Uno de los juegos infantiles que refiere el titular de este escrito, es cuando se escoge un objeto y se esconde, entonces los competidores van buscando y si están muy lejos del escondite se dice “frío” y si se va acercando alguno de los competidores al lugar donde está, se dice “caliente”, y así hasta ubicar el escondite secreto del objeto.
Esta situación nos lleva a confirmar que la transparencia de la información a nivel estatal ha fracasado, porque todos estos días han ido saliendo situaciones de a poco, en tanto y en cuanto los protagonistas iban hablando o se podía ir deduciendo que estamos todavía en “frío” o ya nos acercamos al “caliente”, para llegar a la verdad escondida.

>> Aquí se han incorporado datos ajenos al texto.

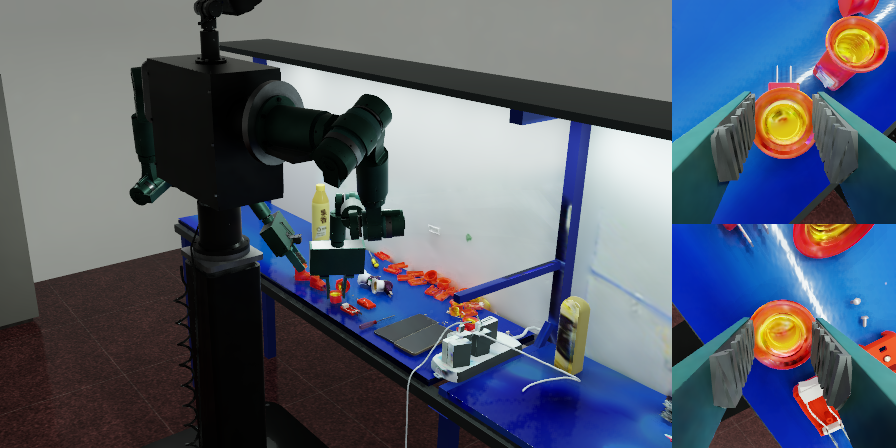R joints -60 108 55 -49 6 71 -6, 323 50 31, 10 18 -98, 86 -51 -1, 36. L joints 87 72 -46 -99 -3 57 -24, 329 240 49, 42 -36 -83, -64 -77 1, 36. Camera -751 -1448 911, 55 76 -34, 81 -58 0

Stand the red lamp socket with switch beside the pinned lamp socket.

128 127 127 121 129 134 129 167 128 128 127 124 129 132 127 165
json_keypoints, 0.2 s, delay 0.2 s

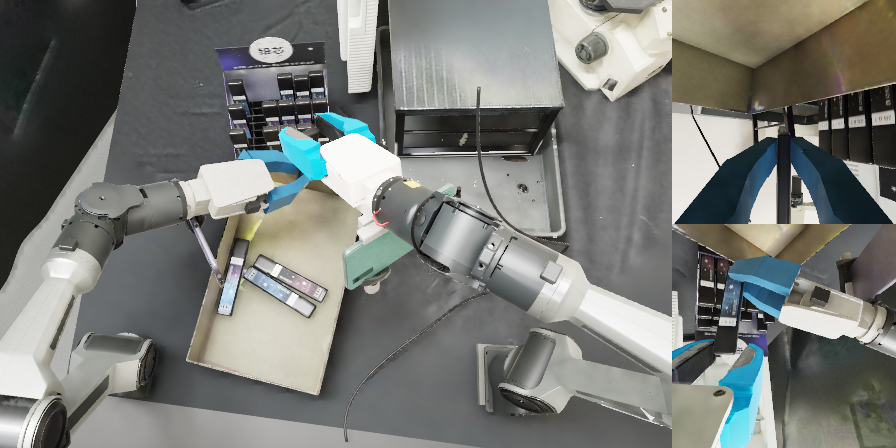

Ello en torno al tema de las vacunas y las supuestas que llegaron para ensayos, aunque los fabricantes que lo comercializan, según otra versión, dicen no haber enviado nada para probar la eficacia o no de sus productos, pero el expresidente Martín Vizcarra sigue sustentando que se presentó como voluntario para este proceso de “prueba”.
Y surge la gran pregunta, qué vamos a hacer, estamos pisando fondo con la nula credibilidad hacia las autoridades que estuvieron de turno y que toca a varios actuales, con el visible fracaso de la llamada transparencia de la información, ya que sigue dominando el “hecha la ley, hecha la trampa”, sea en un gobierno cualesquiera que le toque al país, y nos quieren culpar a los ciudadanos y ciudadanas que no sabemos elegir, más lo que no queremos entender es que tenemos gente tramposa que se mete a buscar poder político para favorecerse económicamente, eso es todo.
Lo que nos debe pasar es que se cree una ley más drástica respecto a las mentiras electorales en relación a la ética que firma y a los planes de gobierno que ofrecen, cortar una serie de excesivos beneficios a los políticos gobernantes de turno y a los ex, que ellos mismos lo crearon a nivel de leyes para favorecerse, todo ello se debe derogar, como el sueldo inflado de un parlamentario.
Estos cambios estructurales son urgentes, porque se está generando un descontento social que se siente impotente ante tanta ley que no se cumple y tanta ley que no sirve, solo para solapar inconductas funcionales, y se torna peligroso por la tranquilidad social y lo que representa un entorpecimiento más a nuestro desarrollo. El plan Perú se desmorona porque sus bases son frágiles. Un reto enorme de Sagasti que requiere respaldo en este corto período.